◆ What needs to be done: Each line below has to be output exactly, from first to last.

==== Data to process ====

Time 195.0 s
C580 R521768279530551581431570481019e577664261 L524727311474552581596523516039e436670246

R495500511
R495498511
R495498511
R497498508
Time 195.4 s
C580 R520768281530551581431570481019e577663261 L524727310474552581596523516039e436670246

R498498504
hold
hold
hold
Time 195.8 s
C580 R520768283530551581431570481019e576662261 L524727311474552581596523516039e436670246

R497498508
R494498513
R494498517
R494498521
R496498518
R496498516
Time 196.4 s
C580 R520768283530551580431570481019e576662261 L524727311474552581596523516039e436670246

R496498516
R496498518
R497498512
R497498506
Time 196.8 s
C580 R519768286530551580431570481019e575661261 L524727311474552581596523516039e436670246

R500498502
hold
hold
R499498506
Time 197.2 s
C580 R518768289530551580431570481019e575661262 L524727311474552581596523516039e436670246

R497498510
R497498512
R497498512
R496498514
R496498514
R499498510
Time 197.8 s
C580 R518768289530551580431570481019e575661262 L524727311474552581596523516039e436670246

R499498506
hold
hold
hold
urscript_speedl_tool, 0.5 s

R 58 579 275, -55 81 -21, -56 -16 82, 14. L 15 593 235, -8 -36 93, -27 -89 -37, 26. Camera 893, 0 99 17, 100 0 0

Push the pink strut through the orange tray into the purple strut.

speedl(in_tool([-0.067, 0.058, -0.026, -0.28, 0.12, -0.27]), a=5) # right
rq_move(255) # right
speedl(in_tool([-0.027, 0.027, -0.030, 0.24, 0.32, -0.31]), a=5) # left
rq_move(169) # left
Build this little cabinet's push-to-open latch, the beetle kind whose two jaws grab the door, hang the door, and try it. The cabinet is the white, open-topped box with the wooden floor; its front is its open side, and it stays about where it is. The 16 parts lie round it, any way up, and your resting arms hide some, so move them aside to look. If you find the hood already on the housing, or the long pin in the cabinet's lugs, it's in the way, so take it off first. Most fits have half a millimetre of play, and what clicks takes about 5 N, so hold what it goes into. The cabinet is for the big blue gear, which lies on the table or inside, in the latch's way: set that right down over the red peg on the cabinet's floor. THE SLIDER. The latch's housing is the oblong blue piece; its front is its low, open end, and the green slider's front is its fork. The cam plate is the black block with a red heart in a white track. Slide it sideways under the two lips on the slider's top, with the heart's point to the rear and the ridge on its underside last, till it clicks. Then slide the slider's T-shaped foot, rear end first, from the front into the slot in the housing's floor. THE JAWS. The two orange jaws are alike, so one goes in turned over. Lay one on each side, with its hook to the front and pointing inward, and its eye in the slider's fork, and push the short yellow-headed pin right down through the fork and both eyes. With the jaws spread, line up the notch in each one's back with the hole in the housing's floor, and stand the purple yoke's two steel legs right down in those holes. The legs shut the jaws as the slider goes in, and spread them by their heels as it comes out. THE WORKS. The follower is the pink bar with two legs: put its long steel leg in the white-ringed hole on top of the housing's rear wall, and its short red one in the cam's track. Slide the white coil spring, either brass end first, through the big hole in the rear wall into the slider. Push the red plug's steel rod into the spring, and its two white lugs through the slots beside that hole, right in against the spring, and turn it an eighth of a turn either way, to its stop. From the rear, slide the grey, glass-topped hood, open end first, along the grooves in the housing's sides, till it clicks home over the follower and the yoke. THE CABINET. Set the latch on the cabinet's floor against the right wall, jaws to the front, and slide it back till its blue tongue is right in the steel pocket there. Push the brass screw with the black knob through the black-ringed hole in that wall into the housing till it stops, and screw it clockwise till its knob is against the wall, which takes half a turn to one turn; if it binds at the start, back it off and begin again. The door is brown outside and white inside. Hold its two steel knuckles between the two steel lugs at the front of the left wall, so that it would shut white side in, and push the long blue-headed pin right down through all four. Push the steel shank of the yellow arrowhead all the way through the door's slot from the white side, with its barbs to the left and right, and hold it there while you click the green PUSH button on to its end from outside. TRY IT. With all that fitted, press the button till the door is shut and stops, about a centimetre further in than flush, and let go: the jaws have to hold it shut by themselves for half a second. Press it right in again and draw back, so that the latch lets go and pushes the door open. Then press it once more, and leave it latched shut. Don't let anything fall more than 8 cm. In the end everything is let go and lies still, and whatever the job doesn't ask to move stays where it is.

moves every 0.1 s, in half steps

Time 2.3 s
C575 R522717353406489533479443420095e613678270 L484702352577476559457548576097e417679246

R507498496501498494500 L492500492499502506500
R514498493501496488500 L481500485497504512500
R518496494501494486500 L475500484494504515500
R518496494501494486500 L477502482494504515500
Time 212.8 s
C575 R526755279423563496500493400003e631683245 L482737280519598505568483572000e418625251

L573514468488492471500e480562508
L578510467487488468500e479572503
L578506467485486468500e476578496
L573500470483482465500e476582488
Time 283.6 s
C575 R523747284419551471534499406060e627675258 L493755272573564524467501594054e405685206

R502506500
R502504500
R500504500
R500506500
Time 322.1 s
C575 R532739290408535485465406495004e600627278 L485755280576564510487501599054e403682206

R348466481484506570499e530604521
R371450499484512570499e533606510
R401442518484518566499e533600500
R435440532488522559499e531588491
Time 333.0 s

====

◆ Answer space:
Time 195.0 s
C580 R521768279530551581431570481019e577664261 L524727311474552581596523516039e436670246

R495500511
R495498511
R495498511
R497498508
Time 195.4 s
C580 R520768281530551581431570481019e577663261 L524727310474552581596523516039e436670246

R498498504
hold
hold
hold
Time 195.8 s
C580 R520768283530551581431570481019e576662261 L524727311474552581596523516039e436670246

R497498508
R494498513
R494498517
R494498521
R496498518
R496498516
Time 196.4 s
C580 R520768283530551580431570481019e576662261 L524727311474552581596523516039e436670246

R496498516
R496498518
R497498512
R497498506
Time 196.8 s
C580 R519768286530551580431570481019e575661261 L524727311474552581596523516039e436670246

R500498502
hold
hold
R499498506
Time 197.2 s
C580 R518768289530551580431570481019e575661262 L524727311474552581596523516039e436670246

R497498510
R497498512
R497498512
R496498514
R496498514
R499498510
Time 197.8 s
C580 R518768289530551580431570481019e575661262 L524727311474552581596523516039e436670246

R499498506
hold
hold
hold
urscript_speedl_tool, 0.5 s

R 58 579 275, -55 81 -21, -56 -16 82, 14. L 15 593 235, -8 -36 93, -27 -89 -37, 26. Camera 893, 0 99 17, 100 0 0

Push the pink strut through the orange tray into the purple strut.

speedl(in_tool([-0.067, 0.058, -0.026, -0.28, 0.12, -0.27]), a=5) # right
rq_move(255) # right
speedl(in_tool([-0.027, 0.027, -0.030, 0.24, 0.32, -0.31]), a=5) # left
rq_move(169) # left
Build this little cabinet's push-to-open latch, the beetle kind whose two jaws grab the door, hang the door, and try it. The cabinet is the white, open-topped box with the wooden floor; its front is its open side, and it stays about where it is. The 16 parts lie round it, any way up, and your resting arms hide some, so move them aside to look. If you find the hood already on the housing, or the long pin in the cabinet's lugs, it's in the way, so take it off first. Most fits have half a millimetre of play, and what clicks takes about 5 N, so hold what it goes into. The cabinet is for the big blue gear, which lies on the table or inside, in the latch's way: set that right down over the red peg on the cabinet's floor. THE SLIDER. The latch's housing is the oblong blue piece; its front is its low, open end, and the green slider's front is its fork. The cam plate is the black block with a red heart in a white track. Slide it sideways under the two lips on the slider's top, with the heart's point to the rear and the ridge on its underside last, till it clicks. Then slide the slider's T-shaped foot, rear end first, from the front into the slot in the housing's floor. THE JAWS. The two orange jaws are alike, so one goes in turned over. Lay one on each side, with its hook to the front and pointing inward, and its eye in the slider's fork, and push the short yellow-headed pin right down through the fork and both eyes. With the jaws spread, line up the notch in each one's back with the hole in the housing's floor, and stand the purple yoke's two steel legs right down in those holes. The legs shut the jaws as the slider goes in, and spread them by their heels as it comes out. THE WORKS. The follower is the pink bar with two legs: put its long steel leg in the white-ringed hole on top of the housing's rear wall, and its short red one in the cam's track. Slide the white coil spring, either brass end first, through the big hole in the rear wall into the slider. Push the red plug's steel rod into the spring, and its two white lugs through the slots beside that hole, right in against the spring, and turn it an eighth of a turn either way, to its stop. From the rear, slide the grey, glass-topped hood, open end first, along the grooves in the housing's sides, till it clicks home over the follower and the yoke. THE CABINET. Set the latch on the cabinet's floor against the right wall, jaws to the front, and slide it back till its blue tongue is right in the steel pocket there. Push the brass screw with the black knob through the black-ringed hole in that wall into the housing till it stops, and screw it clockwise till its knob is against the wall, which takes half a turn to one turn; if it binds at the start, back it off and begin again. The door is brown outside and white inside. Hold its two steel knuckles between the two steel lugs at the front of the left wall, so that it would shut white side in, and push the long blue-headed pin right down through all four. Push the steel shank of the yellow arrowhead all the way through the door's slot from the white side, with its barbs to the left and right, and hold it there while you click the green PUSH button on to its end from outside. TRY IT. With all that fitted, press the button till the door is shut and stops, about a centimetre further in than flush, and let go: the jaws have to hold it shut by themselves for half a second. Press it right in again and draw back, so that the latch lets go and pushes the door open. Then press it once more, and leave it latched shut. Don't let anything fall more than 8 cm. In the end everything is let go and lies still, and whatever the job doesn't ask to move stays where it is.

moves every 0.1 s, in half steps

Time 2.3 s
C575 R522717353406489533479443420095e613678270 L484702352577476559457548576097e417679246

R507498496501498494500 L492500492499502506500
R514498493501496488500 L481500485497504512500
R518496494501494486500 L475500484494504515500
R518496494501494486500 L477502482494504515500
Time 212.8 s
C575 R526755279423563496500493400003e631683245 L482737280519598505568483572000e418625251

L573514468488492471500e480562508
L578510467487488468500e479572503
L578506467485486468500e476578496
L573500470483482465500e476582488
Time 283.6 s
C575 R523747284419551471534499406060e627675258 L493755272573564524467501594054e405685206

R502506500
R502504500
R500504500
R500506500
Time 322.1 s
C575 R532739290408535485465406495004e600627278 L485755280576564510487501599054e403682206

R348466481484506570499e530604521
R371450499484512570499e533606510
R401442518484518566499e533600500
R435440532488522559499e531588491
Time 333.0 s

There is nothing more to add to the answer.